400 - BIG BROTHER ou 1984 de GEORGE ORWELL

Post 1: BIG BROTHER - 1984

Vous l’avez compris, il s’agit d’une émission radio. J’aurais souhaité vous la proposer dans sa totalité, mais c’est compliqué. (il s'agit de la vidéo ci-dessus). A vrai dire je n’ai pas su l’exporter comme on dit, sur ma page Facebook. C’est pourquoi j’ai trouvé cette astuce de filmer quelques instants.
L’émission s’intitule “La grande table”. C’est une émission quotidienne sur France Culture, à midi. Celle de ce mercredi 11 juin a porté sur un sujet très délicat, qui peut-être dangereux pour nos libertés individuelles 
(http://www.franceculture.fr/emission-la-grande-table-1ere-partie-securite-et-droit-civique-2013-06-12).

Dans une page du monde du 10 courant (internet) Edward Snowden, a révélé des informations confidentielles sur les programmes de surveillance des communications menés par les Etats-Unis. Il a expliqué comment est mis en place un système de surveillance extraordinaire sous des aspects complètement banalisés et intégrés par nous tous qui les utilisons : A quoi peuvent jouer demain les grands frères Google, Facebook… Sommes-nous en 1984 ? George Orwell avait très tôt raison. Le grand frère (LGF) est déjà parmi nous. Non je ne suis pas paranoïaque.
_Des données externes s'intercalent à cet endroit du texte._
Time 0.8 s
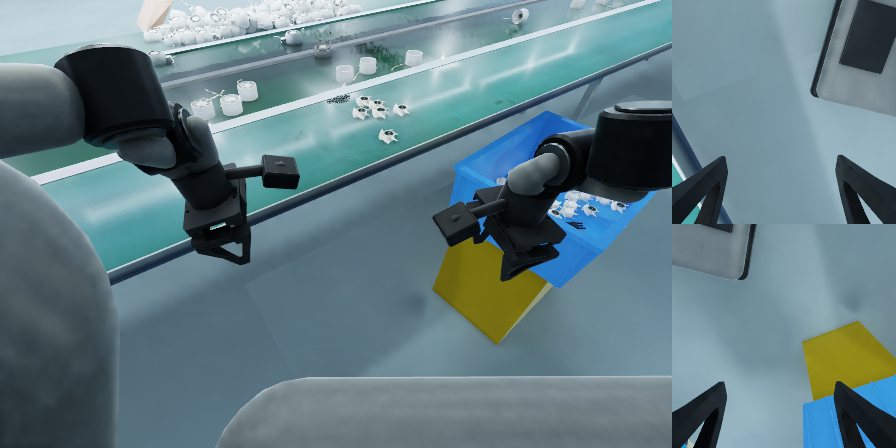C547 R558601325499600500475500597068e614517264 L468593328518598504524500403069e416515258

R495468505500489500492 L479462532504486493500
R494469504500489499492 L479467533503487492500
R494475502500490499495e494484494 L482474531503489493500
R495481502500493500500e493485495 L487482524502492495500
“l'ex-consultant de l'Agence nationale de sécurité (NSA), une des principales agences de renseignement des Etats-Unis, a fourni mercredi plus de détails sur les méthodes d'espionnage américaines. "Nous piratons les systèmes centraux des réseaux – comme d'énormes routeurs Internet, en général – qui nous donnent accès aux communications de centaines de milliers d'ordinateurs sans avoir à pirater chacun d'entre eux", a détaillé Snowden dans un entretien accordé à un quotidien de Hongkong, où il est réfugié depuis le 20 mai.

Parmi les cibles de la NSA, des centaines sont visées depuis 2009 à Hongkong ou en Chine, a affirmé Edward Snowden, qui dit agir notamment pour dénoncer "l'hypocrisie du gouvernement américain quand il assure qu'il n'espionne pas d'infrastructures civiles, au contraire de ses adversaires"”. (on Le Monde 13 juin internet)
J’évoquais plus haut George Orwell. Je vous propose une lecture quotidienne (si je tiens) d’extraits de son célèbre roman. Un visionnaire dont nous célébrerons l’anniversaire de naissance le 25 juin courant. Il aurait eu 110 ans.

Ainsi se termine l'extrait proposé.